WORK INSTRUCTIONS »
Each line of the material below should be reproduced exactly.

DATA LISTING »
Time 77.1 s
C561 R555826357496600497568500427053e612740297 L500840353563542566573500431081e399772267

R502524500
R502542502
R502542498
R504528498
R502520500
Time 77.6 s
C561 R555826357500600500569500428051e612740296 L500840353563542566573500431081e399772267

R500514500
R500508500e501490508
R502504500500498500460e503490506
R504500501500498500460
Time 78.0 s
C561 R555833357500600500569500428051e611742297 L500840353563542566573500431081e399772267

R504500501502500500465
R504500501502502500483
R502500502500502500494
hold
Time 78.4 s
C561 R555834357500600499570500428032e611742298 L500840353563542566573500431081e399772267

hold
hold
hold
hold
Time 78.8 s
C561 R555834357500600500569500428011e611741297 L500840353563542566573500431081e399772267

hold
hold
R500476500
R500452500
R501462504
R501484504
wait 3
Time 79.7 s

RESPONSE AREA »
Time 77.1 s
C561 R555826357496600497568500427053e612740297 L500840353563542566573500431081e399772267

R502524500
R502542502
R502542498
R504528498
R502520500
Time 77.6 s
C561 R555826357500600500569500428051e612740296 L500840353563542566573500431081e399772267

R500514500
R500508500e501490508
R502504500500498500460e503490506
R504500501500498500460
Time 78.0 s
C561 R555833357500600500569500428051e611742297 L500840353563542566573500431081e399772267

R504500501502500500465
R504500501502502500483
R502500502500502500494
hold
Time 78.4 s
C561 R555834357500600499570500428032e611742298 L500840353563542566573500431081e399772267

hold
hold
hold
hold
Time 78.8 s
C561 R555834357500600500569500428011e611741297 L500840353563542566573500431081e399772267

hold
hold
R500476500
R500452500
R501462504
R501484504
wait 3
Time 79.7 s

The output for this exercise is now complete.